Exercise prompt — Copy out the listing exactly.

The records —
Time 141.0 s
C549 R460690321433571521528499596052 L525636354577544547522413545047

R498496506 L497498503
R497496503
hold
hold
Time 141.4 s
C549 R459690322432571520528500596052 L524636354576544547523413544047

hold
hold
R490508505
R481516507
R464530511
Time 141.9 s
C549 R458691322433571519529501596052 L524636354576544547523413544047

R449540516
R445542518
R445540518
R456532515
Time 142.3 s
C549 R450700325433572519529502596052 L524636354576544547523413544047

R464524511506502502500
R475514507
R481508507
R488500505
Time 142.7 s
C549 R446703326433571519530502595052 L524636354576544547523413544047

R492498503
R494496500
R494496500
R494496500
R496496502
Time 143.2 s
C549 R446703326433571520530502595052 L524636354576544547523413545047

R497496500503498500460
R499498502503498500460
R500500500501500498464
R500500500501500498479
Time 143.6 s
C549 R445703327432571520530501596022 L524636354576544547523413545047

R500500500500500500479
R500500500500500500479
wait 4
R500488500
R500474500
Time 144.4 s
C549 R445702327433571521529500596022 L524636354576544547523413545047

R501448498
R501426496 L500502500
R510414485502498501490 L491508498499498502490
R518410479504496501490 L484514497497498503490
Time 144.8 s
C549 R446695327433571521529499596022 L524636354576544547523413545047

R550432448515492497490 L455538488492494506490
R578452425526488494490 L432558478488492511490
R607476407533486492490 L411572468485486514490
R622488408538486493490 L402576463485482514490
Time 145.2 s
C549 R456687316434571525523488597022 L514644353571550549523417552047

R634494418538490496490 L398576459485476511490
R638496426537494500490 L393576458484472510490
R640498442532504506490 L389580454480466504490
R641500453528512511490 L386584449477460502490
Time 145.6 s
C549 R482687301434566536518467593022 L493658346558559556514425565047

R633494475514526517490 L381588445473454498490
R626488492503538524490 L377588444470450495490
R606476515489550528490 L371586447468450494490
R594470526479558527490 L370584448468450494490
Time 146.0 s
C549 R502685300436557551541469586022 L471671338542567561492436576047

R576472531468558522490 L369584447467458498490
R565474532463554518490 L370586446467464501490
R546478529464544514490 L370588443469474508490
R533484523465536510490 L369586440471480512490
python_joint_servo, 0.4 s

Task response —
Time 141.0 s
C549 R460690321433571521528499596052 L525636354577544547522413545047

R498496506 L497498503
R497496503
hold
hold
Time 141.4 s
C549 R459690322432571520528500596052 L524636354576544547523413544047

hold
hold
R490508505
R481516507
R464530511
Time 141.9 s
C549 R458691322433571519529501596052 L524636354576544547523413544047

R449540516
R445542518
R445540518
R456532515
Time 142.3 s
C549 R450700325433572519529502596052 L524636354576544547523413544047

R464524511506502502500
R475514507
R481508507
R488500505
Time 142.7 s
C549 R446703326433571519530502595052 L524636354576544547523413544047

R492498503
R494496500
R494496500
R494496500
R496496502
Time 143.2 s
C549 R446703326433571520530502595052 L524636354576544547523413545047

R497496500503498500460
R499498502503498500460
R500500500501500498464
R500500500501500498479
Time 143.6 s
C549 R445703327432571520530501596022 L524636354576544547523413545047

R500500500500500500479
R500500500500500500479
wait 4
R500488500
R500474500
Time 144.4 s
C549 R445702327433571521529500596022 L524636354576544547523413545047

R501448498
R501426496 L500502500
R510414485502498501490 L491508498499498502490
R518410479504496501490 L484514497497498503490
Time 144.8 s
C549 R446695327433571521529499596022 L524636354576544547523413545047

R550432448515492497490 L455538488492494506490
R578452425526488494490 L432558478488492511490
R607476407533486492490 L411572468485486514490
R622488408538486493490 L402576463485482514490
Time 145.2 s
C549 R456687316434571525523488597022 L514644353571550549523417552047

R634494418538490496490 L398576459485476511490
R638496426537494500490 L393576458484472510490
R640498442532504506490 L389580454480466504490
R641500453528512511490 L386584449477460502490
Time 145.6 s
C549 R482687301434566536518467593022 L493658346558559556514425565047

R633494475514526517490 L381588445473454498490
R626488492503538524490 L377588444470450495490
R606476515489550528490 L371586447468450494490
R594470526479558527490 L370584448468450494490
Time 146.0 s
C549 R502685300436557551541469586022 L471671338542567561492436576047

R576472531468558522490 L369584447467458498490
R565474532463554518490 L370586446467464501490
R546478529464544514490 L370588443469474508490
R533484523465536510490 L369586440471480512490
python_joint_servo, 0.4 s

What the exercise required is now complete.